NIST defines ABAC as “a process where access is given based on attributes associated with the individual and the objects that are to be accessed such as location, time of creation, access rights, etc. Access to an object is authorized or denied depending upon whether the required (e.g., policy-defined) correlation can be made between the attributes of that object and of the requesting subject.” Automated scanning and metadata enrichment use attributes to secure and manage data in the real context of application workloads -- rather than relying upon the basic properties of sources, file types, and timestamps.

Using cloud-native enforcement for speed, fine-grained access control is a process that allows authorized applications to access only the specific rows, columns, or cells of data needed to conduct meaningful work. Whether data compliance is enforced via a proxy on a server or co-located with existing computing nodes such as Spark, data access policy enforcement can follow the workloads and scale with them whenever and wherever they spin up. 

Enforceable Access Controls Make Change Manageable While Delivering Tangible Results  

As organizations build toward a hybrid IT future, they can no longer afford to wait for their cloud architecture to stop evolving before embarking on a modern data management strategy. Continuous change is inevitable, leadership and project champions come and go, and the principles guiding the initiative will shift. Then consider that cloud platform providers and open source projects will continue to pump out new updates and elements to their technology stacks while startups will create new offerings and established ones will get acquired. Finally, don’t forget how new data privacy regulations, safety mandates, and industry standards will undoubtedly be introduced, as will unforeseen situational requirements such as COVID-19, which forced companies to adopt broader work-from-home practices and safeguards. 

Retaining a universal set of fine-grained access control policies that can be enforced wherever data goes is key to achieving all the benefits of cloud deployments.
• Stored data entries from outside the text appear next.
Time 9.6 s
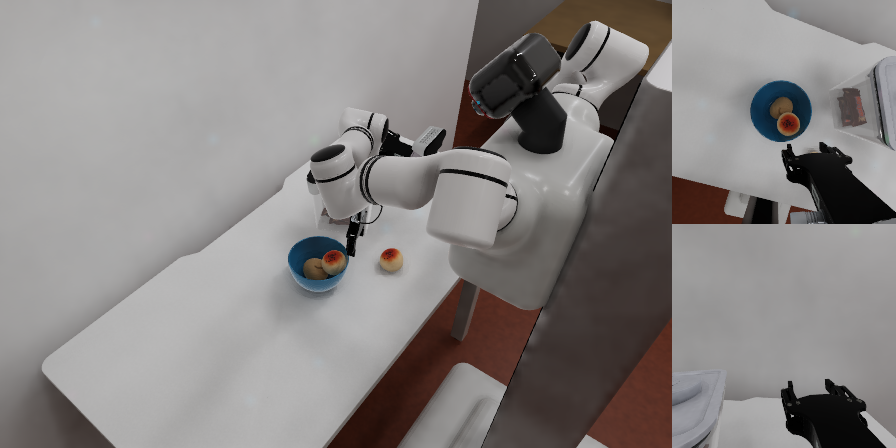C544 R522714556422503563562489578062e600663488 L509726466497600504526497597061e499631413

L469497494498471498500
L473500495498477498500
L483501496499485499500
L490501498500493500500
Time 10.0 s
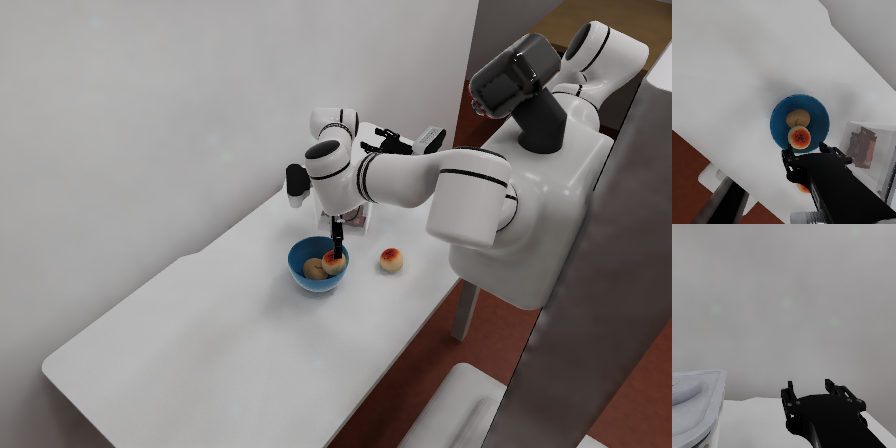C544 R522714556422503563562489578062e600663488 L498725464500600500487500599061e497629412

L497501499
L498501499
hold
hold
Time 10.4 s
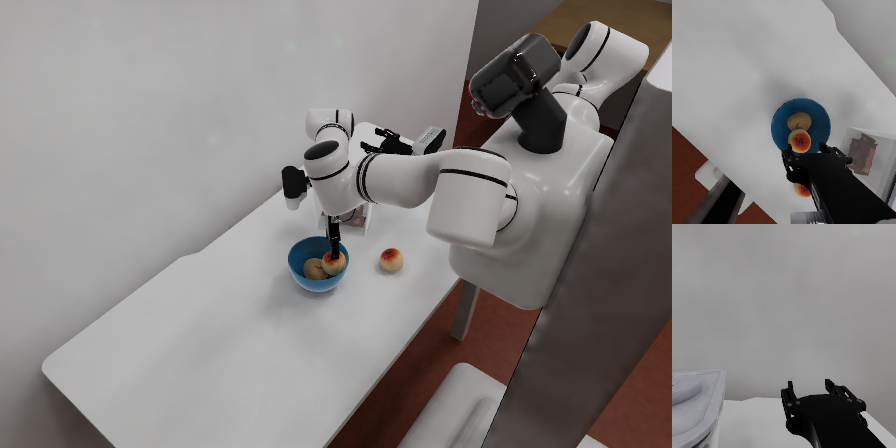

Cost savings is one of the first benefits of moving to cloud, but running a common policy can also reduce unnecessary duplication of data back ends and their intermediate staging cloud costs. Teams can also produce quick wins -- or fail sooner -- with the assurance that policies can revert production usage to on-premises or other cloud resources without disrupting ongoing business as needed.

Another benefit is that future-proofing enables enterprises to move their data estate to changing cloud data platforms while respecting the modern cloud-native best practice of separating storage and computing work.
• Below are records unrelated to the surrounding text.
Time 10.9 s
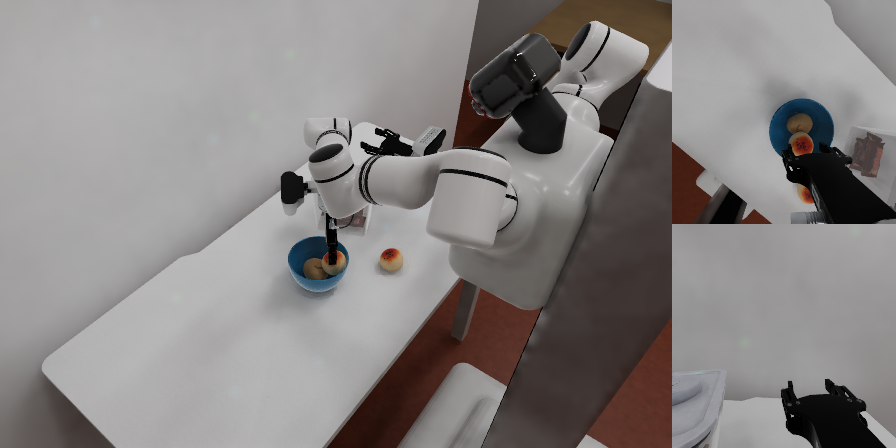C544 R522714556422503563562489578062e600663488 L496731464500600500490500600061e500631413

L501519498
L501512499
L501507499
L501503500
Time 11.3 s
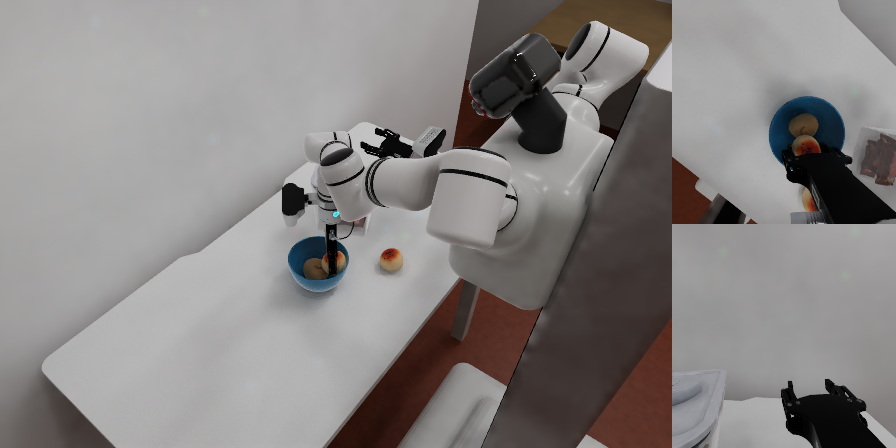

Finally, with reusable policies, automated data management, and improved visibility, organizations can enhance security and compliance by simplifying auditing processes and removing security review barriers.

A Final Word

With so much riding on how sensitive data is used within an organization, the ability to continuously manage and protect data in the cloud has become a board-level demand. Cloud and digital transformation are key to unearthing all the modern benefits and speed from our data assets, which makes the need to safeguard moving to the cloud a necessity. Organizations, especially those in highly regulated industries, now understand that a successful cloud migration depends on using intelligent and automated policies to remove security and compliance roadblocks and to realize all that the cloud has to offer.